Conheci a Michi num bar no oeste da cidade. Ela chegou, cabelos curtos e loiros, jeito de nova-iorquina, também recém-chegada à Berlim. Eu ainda estava sem saber direito os meus lugares, me perdia quase toda vez que saía de casa, e andava com uma angústia sem saber se afinal vir pra cá tinha sido a decisão certa.
Dizem que é difícil fazer amigos depois de adulto, mas vai ver , eu tenho sorte.
A Michi tem olhinhos claros muito vivos, e ela parece aquelas meninas que a gente vê nas ilustrações dos contos de Grimm. Às vezes ela derrapa um pouquinho no Português, deixa escapar um sotaque que mostra que ela saiu do Brasil faz muito tempo. E a Michi é cool. Se eu já conheci alguma cool girl na minha vida, ela foi a Michi.

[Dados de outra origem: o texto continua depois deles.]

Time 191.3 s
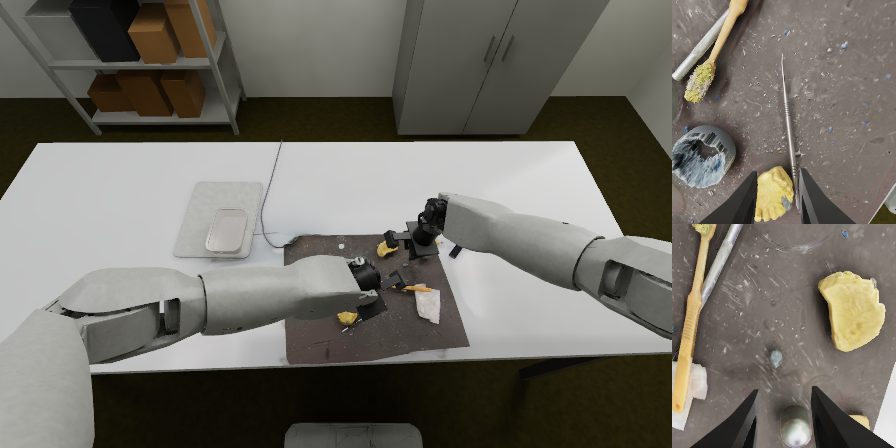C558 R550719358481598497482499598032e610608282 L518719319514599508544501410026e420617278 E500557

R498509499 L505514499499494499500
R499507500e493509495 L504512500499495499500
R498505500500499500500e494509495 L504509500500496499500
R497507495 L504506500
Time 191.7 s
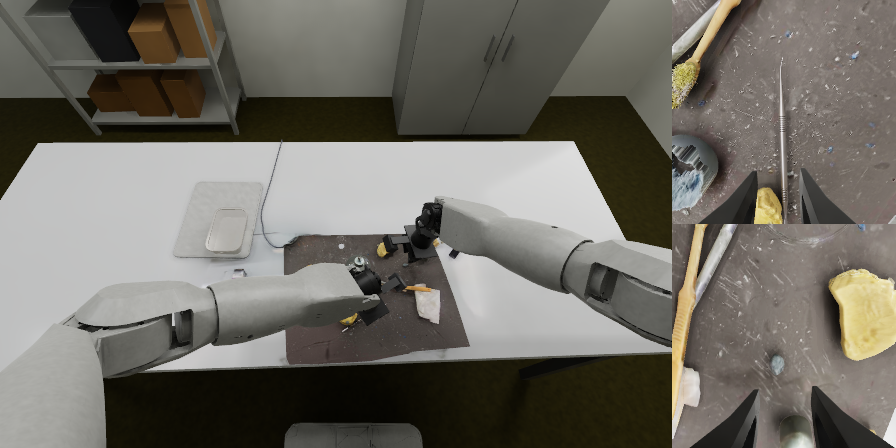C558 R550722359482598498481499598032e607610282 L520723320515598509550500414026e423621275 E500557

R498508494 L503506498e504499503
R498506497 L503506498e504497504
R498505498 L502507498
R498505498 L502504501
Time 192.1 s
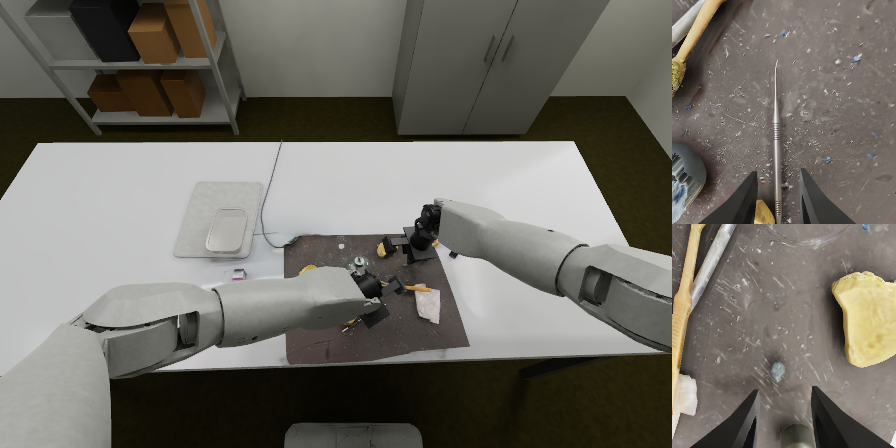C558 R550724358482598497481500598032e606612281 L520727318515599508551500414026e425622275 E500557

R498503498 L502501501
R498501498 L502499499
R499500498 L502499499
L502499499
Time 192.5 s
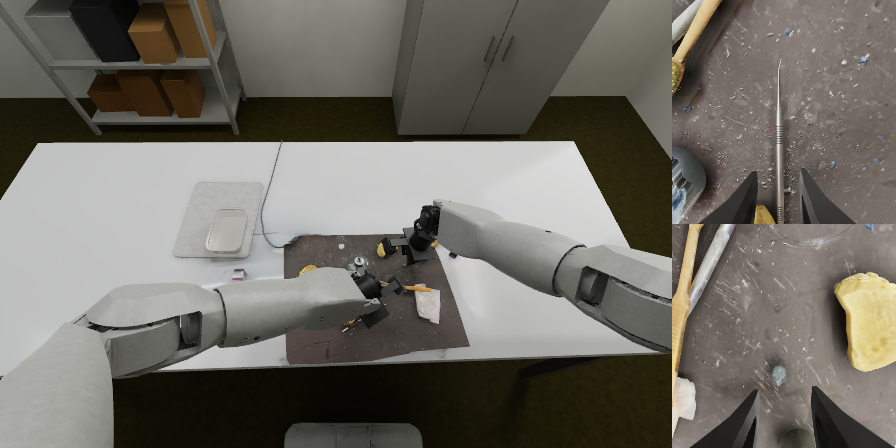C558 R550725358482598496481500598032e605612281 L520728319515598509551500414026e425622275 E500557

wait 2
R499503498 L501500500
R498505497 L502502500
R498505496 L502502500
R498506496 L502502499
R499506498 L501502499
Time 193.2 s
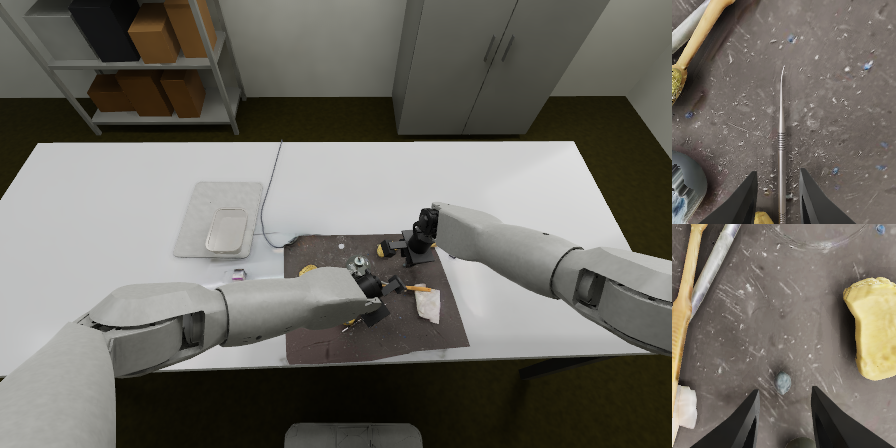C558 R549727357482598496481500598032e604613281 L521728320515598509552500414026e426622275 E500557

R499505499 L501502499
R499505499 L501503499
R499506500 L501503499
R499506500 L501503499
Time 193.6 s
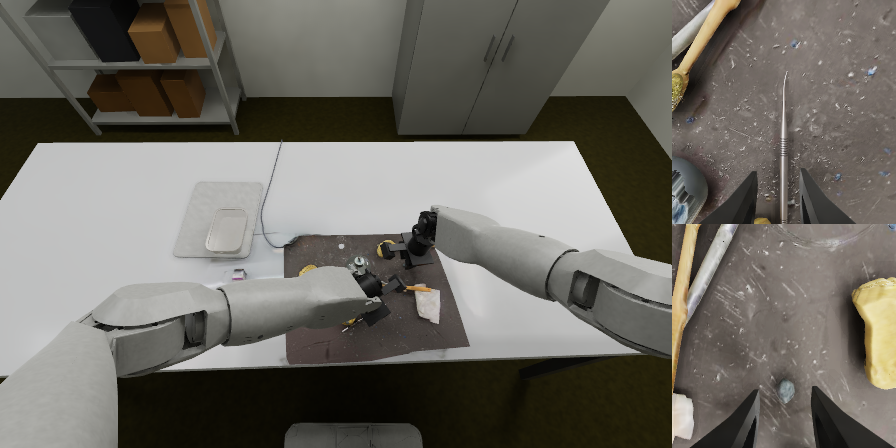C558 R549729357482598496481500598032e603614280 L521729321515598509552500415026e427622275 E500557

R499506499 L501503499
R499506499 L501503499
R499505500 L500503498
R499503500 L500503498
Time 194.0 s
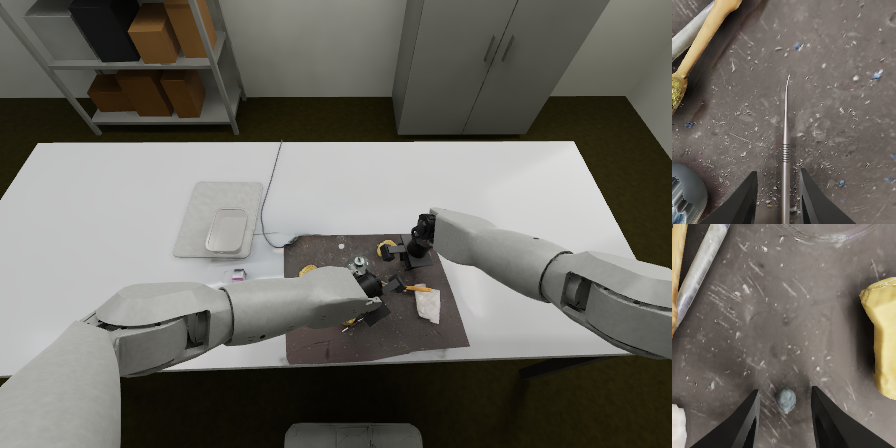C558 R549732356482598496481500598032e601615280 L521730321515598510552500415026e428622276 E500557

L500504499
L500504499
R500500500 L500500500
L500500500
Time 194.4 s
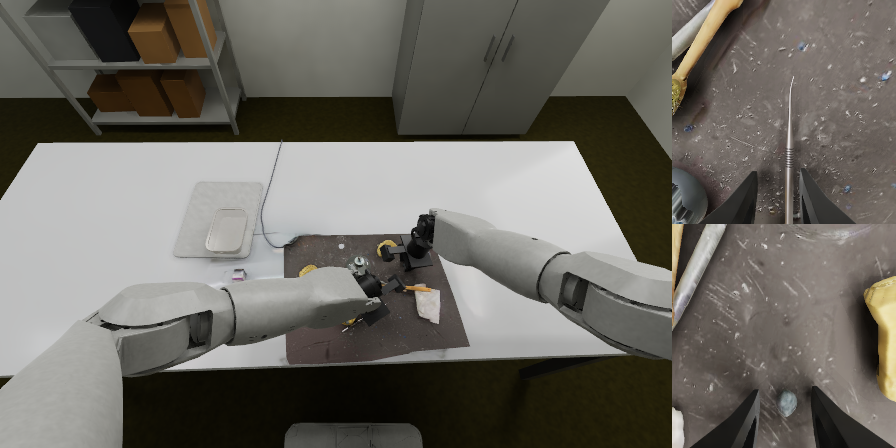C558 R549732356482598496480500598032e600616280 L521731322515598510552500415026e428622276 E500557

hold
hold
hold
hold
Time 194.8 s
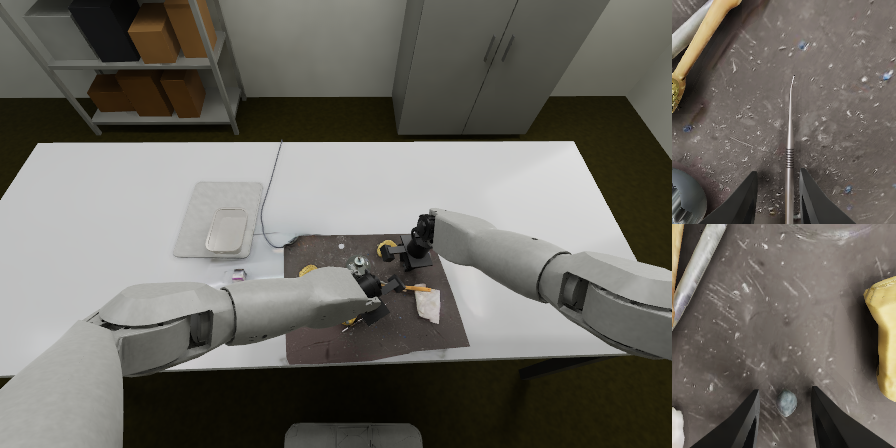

Mas, mais do que qualquer outra coisa, a Michi é destemida. Parece que ela nunca tem medo de nada. Pode ser pular de paraquedas, pode ser ir sozinha para uma ilha no Irã, pode ser se desmontar pra montar de novo. Ela vai. Vai com tudo, mas também com leveza, uma curiosidade insaciável, uma vontade infinita do novo.
Costumo brincar que ela tem as ideias e eu tenho o entusiasmo. Do lado dela eu me sinto mais corajosa. Do lado dela eu me sinto mais livre.
A Michi também é meu colo, meu abraço, meu alento. Nos momentos de mais dor, mais do que eu achei que poderia suportar, ela veio me carregar. Às vezes eu nem preciso falar nada, e ela já sabe, sabe que eu preciso de um cafuné, de um carinho, de um porre fenomenal daqueles que a gente gasta o salário no bar sem nem saber com o quê.
Michi vive dizendo que um dia vai embora – e eu sei que um dia ela vai mesmo. A gente é do mundo, e isso nunca vai mudar.
Mas quando ela for, espero que ela saiba que ela foi um dos maiores presentes que essa cidade podia me dar.